AMD also wants to play in the data center market and offers the Instinct series offers its own accelerators, which are now available with up to 256 GB of RAM. There are also interesting options in the consumer and workstation sector. The most powerful card in this segment is currently the Radeon PRO W7900 with 48 GB memory, which is priced at around 4000 euros.

Systems with CPUs from the Ryzen AI Max series are now also particularly interesting in terms of price. Although they are not really cheap, they are often even cheaper than specialized AI workstations. In terms of speed, they are also likely to be in a similar league to the DGX Spark, as many systems here are also equipped with 128 GB LPDDR5 RAM.

Local Models are Catching up

No matter what you decide: One thing should be clear: none of the models running on reasonably affordable hardware today can match the quality of the systems from the major providers.

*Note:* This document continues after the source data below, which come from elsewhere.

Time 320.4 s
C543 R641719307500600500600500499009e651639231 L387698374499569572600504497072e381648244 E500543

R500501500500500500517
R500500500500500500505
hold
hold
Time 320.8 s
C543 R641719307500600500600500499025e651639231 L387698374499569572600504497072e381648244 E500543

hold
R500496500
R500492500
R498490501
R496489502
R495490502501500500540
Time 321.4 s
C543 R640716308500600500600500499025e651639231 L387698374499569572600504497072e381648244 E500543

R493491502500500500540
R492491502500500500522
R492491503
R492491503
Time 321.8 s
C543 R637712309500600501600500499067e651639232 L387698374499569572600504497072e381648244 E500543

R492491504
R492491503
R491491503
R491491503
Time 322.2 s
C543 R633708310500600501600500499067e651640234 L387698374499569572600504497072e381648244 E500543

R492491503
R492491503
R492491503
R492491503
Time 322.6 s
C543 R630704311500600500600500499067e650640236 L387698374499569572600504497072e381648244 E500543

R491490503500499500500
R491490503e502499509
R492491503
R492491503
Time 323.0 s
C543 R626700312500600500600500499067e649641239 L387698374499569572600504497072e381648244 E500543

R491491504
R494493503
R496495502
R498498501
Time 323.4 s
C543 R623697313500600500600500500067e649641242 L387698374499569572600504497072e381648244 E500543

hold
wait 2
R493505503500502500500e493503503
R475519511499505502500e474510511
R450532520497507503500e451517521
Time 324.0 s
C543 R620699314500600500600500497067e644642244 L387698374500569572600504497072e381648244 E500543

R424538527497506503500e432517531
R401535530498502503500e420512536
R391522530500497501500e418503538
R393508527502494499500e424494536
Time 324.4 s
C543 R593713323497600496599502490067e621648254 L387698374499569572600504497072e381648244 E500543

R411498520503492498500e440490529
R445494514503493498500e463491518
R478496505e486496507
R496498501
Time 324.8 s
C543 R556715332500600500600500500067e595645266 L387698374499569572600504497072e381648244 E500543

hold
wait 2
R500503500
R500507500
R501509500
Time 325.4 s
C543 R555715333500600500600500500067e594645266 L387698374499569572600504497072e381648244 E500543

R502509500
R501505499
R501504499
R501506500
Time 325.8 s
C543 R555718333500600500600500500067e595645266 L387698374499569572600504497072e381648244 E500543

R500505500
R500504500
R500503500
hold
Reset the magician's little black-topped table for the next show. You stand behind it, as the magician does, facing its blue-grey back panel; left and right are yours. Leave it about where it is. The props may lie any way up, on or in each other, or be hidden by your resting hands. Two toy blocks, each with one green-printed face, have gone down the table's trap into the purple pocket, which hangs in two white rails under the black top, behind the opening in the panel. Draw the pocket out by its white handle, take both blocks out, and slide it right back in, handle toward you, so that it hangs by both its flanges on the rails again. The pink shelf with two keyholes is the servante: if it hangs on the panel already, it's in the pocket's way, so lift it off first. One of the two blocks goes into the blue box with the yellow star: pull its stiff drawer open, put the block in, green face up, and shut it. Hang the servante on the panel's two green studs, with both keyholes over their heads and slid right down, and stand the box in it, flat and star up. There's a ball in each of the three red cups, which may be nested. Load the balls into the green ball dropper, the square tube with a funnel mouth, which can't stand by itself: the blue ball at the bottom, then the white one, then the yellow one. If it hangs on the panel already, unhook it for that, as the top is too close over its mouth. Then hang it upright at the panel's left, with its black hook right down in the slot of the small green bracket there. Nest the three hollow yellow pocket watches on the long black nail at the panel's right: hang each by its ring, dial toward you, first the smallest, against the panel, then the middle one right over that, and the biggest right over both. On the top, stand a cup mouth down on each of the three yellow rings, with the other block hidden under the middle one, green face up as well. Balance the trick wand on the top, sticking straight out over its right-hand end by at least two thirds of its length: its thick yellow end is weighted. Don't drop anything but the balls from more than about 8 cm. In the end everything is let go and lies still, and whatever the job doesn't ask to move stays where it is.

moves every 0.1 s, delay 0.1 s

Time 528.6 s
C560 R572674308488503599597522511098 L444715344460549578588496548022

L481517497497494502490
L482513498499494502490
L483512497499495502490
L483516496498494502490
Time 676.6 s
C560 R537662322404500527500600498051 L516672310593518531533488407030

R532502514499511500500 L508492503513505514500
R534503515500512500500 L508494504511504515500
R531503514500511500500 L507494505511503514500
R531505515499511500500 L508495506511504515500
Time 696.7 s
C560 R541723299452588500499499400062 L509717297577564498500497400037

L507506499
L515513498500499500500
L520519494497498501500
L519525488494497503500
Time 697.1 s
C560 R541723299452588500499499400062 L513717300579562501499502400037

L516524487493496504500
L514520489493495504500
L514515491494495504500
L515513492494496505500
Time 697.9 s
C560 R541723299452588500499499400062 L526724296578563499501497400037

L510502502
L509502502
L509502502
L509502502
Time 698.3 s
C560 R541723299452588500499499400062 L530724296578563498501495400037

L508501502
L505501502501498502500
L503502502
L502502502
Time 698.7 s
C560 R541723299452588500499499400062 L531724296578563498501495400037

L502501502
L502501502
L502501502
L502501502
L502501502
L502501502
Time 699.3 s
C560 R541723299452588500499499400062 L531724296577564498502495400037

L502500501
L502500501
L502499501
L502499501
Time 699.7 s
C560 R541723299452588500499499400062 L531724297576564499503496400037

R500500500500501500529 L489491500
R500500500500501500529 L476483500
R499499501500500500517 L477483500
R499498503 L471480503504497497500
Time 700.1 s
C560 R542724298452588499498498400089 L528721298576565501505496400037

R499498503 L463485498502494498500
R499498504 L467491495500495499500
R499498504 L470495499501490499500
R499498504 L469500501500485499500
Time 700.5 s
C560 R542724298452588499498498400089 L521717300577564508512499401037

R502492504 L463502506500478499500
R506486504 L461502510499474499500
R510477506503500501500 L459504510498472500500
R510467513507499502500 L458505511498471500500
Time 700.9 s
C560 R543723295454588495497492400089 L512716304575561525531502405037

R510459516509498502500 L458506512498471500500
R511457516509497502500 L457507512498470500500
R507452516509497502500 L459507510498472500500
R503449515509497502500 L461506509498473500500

They are good for spelling corrections. They can also solve small logic tasks. When it comes to agentic action, however, they are more at school level. As coding agents, they can cope with the exercises of the first few semesters of a computer science course. But not much more.

Companies that can train such models are of course pursuing economic interests. As soon as a model is really competitive, the probability that it will be published for local execution decreases. At the same time, however, the threshold of what is considered competitive is moving ever higher.

As a result, local models have become much more viable compared to last year. And this is perhaps the best news: time is currently working for the buyer. It is therefore quite possible that specialized small models will soon be on a par with the large models in their respective niche.